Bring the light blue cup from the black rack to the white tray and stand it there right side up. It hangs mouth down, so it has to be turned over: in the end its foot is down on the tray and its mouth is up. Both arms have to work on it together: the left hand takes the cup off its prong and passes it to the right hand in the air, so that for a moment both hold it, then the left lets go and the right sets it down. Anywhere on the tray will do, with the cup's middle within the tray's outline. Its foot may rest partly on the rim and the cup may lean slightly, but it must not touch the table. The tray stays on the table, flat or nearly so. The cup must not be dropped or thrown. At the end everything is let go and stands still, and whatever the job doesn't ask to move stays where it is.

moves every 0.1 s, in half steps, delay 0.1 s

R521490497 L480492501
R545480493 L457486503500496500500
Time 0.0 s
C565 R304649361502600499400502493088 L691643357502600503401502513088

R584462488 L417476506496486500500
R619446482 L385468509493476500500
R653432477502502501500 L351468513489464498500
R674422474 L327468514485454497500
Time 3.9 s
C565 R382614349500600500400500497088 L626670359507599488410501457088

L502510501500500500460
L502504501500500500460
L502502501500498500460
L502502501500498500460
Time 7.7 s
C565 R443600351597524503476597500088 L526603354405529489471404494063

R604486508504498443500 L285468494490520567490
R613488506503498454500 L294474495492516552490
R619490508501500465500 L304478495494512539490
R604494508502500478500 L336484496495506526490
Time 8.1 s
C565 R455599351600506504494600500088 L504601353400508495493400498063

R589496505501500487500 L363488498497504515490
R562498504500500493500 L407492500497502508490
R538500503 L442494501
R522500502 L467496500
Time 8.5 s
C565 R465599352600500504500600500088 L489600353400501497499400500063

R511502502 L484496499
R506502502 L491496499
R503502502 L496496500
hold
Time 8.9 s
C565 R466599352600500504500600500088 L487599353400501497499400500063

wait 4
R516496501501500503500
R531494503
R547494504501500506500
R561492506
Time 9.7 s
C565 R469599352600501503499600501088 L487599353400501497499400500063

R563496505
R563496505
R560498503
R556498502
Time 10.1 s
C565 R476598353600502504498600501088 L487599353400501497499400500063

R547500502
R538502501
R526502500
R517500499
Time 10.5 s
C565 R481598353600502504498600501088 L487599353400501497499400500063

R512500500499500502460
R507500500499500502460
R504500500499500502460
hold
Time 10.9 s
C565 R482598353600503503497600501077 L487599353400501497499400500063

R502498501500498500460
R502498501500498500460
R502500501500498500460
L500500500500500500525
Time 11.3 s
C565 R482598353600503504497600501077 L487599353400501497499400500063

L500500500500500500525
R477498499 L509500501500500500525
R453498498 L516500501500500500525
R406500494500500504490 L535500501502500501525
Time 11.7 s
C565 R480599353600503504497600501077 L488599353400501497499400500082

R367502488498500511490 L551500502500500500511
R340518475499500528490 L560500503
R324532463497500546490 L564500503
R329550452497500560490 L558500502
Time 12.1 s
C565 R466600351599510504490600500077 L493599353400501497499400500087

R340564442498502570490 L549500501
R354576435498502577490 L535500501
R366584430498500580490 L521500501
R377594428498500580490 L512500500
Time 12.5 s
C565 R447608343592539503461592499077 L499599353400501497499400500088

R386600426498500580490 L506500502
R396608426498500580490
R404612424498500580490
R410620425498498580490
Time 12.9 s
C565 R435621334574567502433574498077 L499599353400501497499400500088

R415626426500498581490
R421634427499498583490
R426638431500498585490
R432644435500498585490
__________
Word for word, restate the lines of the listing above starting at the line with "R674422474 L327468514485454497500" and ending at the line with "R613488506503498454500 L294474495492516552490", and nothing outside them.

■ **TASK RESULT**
R674422474 L327468514485454497500
Time 3.9 s
C565 R382614349500600500400500497088 L626670359507599488410501457088

L502510501500500500460
L502504501500500500460
L502502501500498500460
L502502501500498500460
Time 7.7 s
C565 R443600351597524503476597500088 L526603354405529489471404494063

R604486508504498443500 L285468494490520567490
R613488506503498454500 L294474495492516552490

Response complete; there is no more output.